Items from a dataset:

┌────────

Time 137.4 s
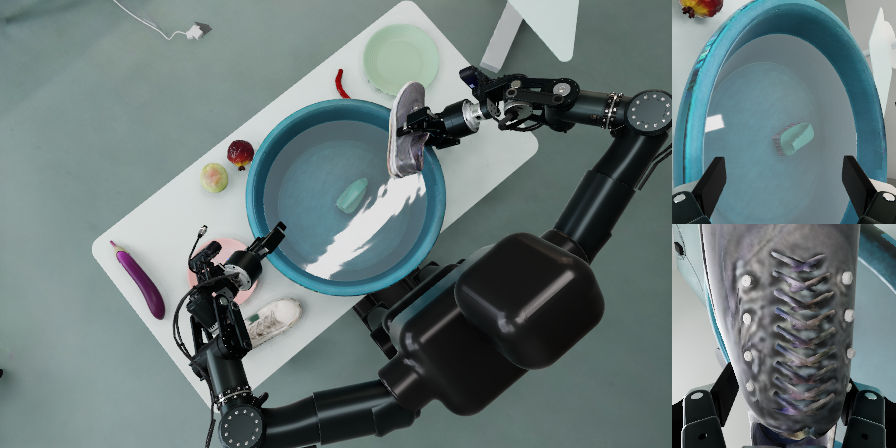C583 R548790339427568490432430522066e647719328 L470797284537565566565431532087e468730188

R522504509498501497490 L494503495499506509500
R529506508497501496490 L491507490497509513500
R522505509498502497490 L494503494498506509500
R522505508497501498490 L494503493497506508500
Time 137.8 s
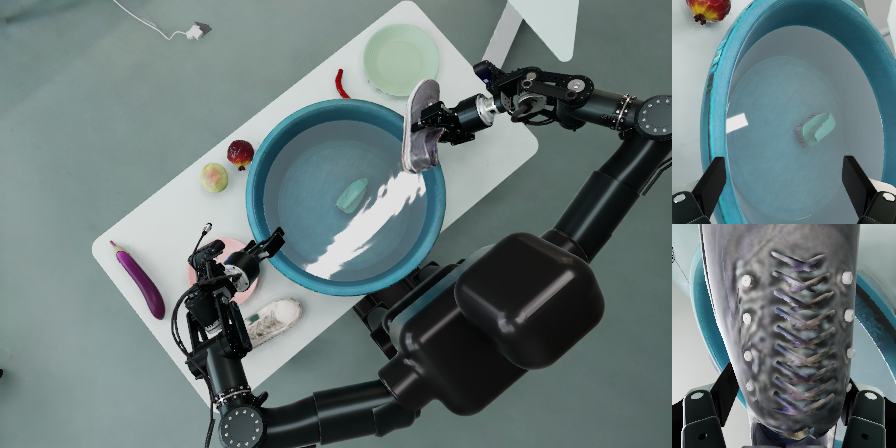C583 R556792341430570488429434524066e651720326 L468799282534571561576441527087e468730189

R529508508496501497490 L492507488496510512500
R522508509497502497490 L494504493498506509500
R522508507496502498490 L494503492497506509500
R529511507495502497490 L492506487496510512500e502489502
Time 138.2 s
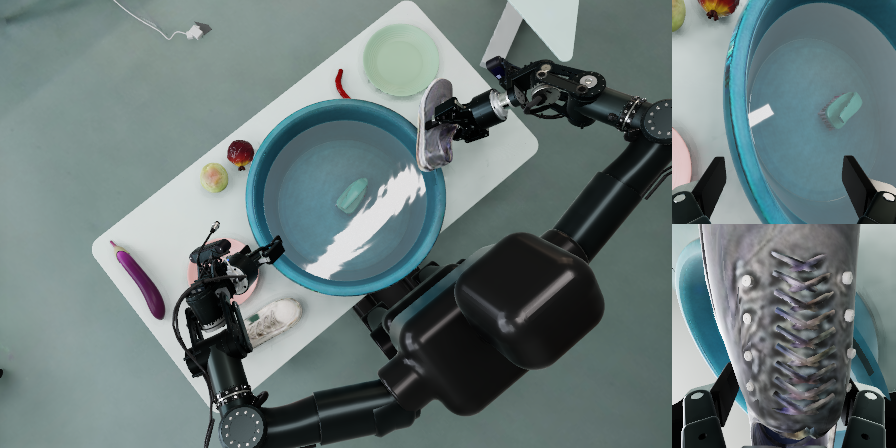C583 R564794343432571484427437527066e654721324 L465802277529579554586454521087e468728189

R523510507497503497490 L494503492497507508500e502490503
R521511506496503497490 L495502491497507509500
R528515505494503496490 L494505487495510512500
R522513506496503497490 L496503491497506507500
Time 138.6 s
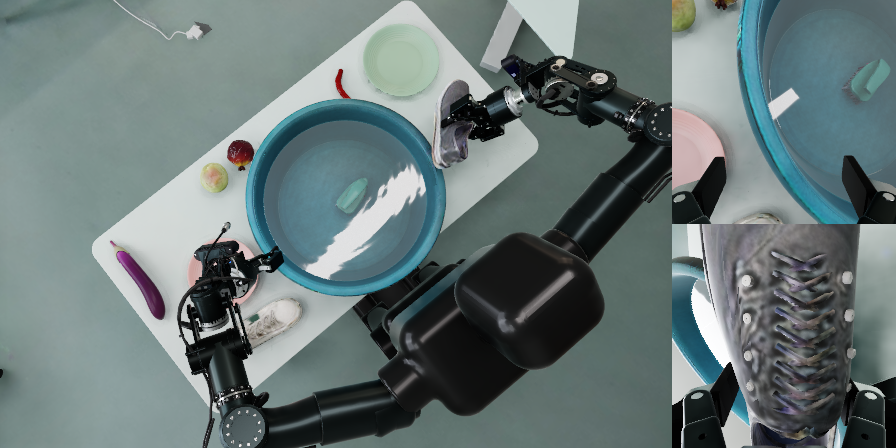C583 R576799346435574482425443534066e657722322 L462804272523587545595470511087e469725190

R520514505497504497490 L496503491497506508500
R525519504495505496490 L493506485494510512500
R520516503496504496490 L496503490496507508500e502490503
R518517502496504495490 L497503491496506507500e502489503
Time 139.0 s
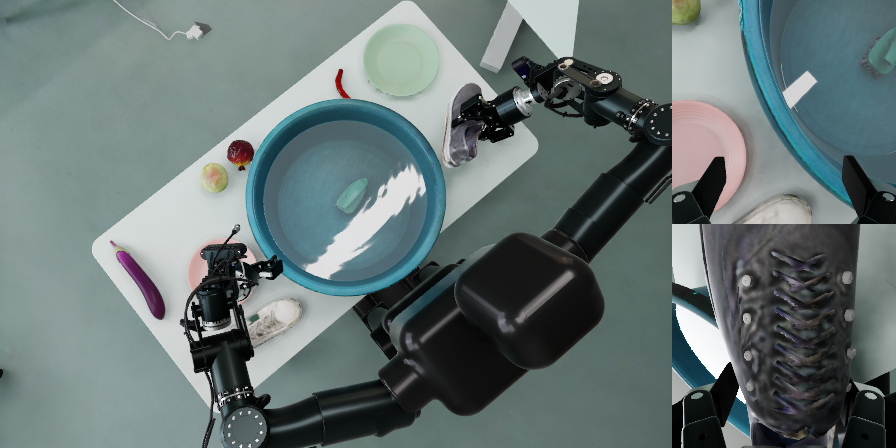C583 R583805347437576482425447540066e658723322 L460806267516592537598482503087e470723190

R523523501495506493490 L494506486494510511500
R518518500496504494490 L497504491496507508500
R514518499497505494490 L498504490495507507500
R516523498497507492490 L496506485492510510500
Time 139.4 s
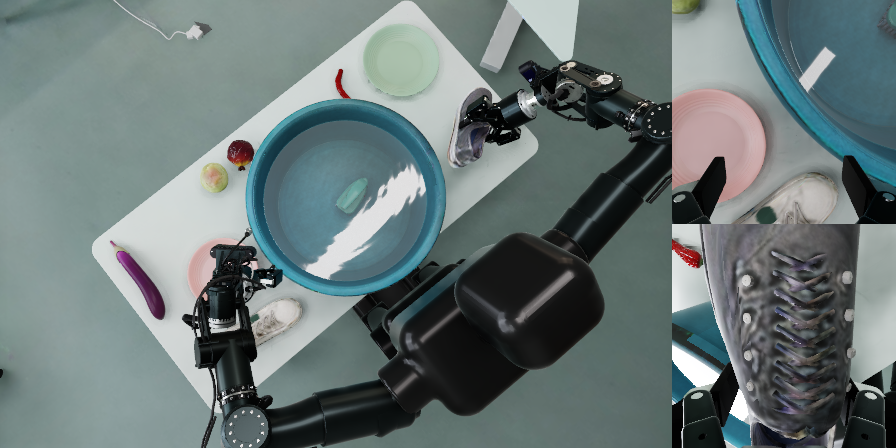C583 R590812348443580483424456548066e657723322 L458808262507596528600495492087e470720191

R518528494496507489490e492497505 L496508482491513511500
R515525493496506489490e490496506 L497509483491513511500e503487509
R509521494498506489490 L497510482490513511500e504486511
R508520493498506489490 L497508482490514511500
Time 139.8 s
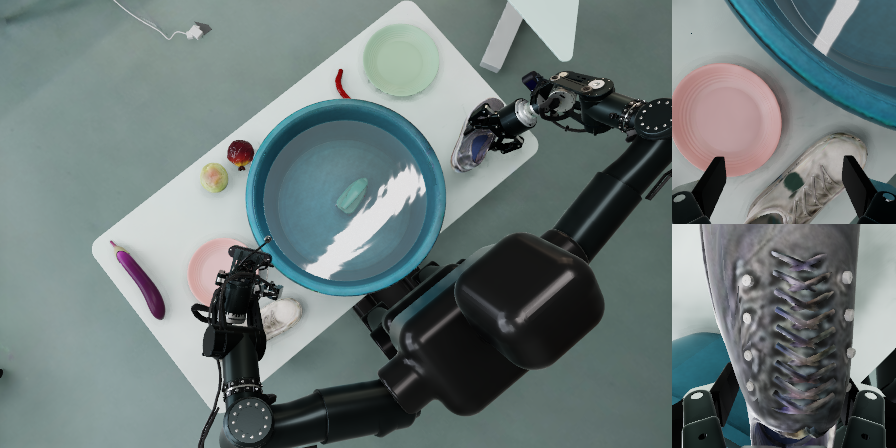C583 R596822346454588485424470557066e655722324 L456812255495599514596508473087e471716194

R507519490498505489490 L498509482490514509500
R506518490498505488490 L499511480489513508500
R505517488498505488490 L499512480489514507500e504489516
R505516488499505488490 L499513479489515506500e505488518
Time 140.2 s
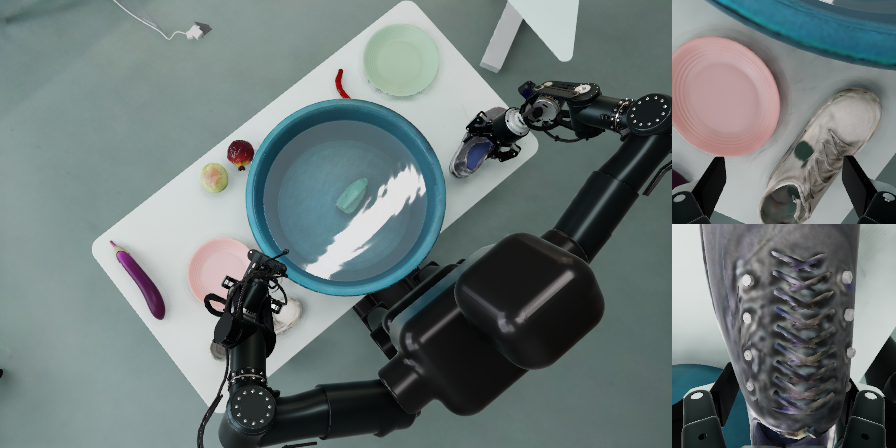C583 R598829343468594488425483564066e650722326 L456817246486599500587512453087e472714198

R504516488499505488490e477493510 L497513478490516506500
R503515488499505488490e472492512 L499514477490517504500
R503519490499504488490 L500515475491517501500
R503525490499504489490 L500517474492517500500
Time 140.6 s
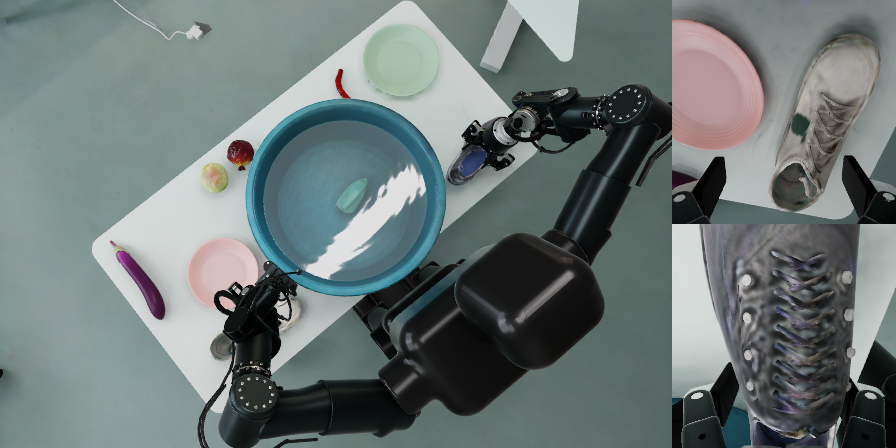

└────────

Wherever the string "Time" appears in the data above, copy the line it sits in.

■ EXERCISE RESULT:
Time 137.4 s
Time 137.8 s
Time 138.2 s
Time 138.6 s
Time 139.0 s
Time 139.4 s
Time 139.8 s
Time 140.2 s
Time 140.6 s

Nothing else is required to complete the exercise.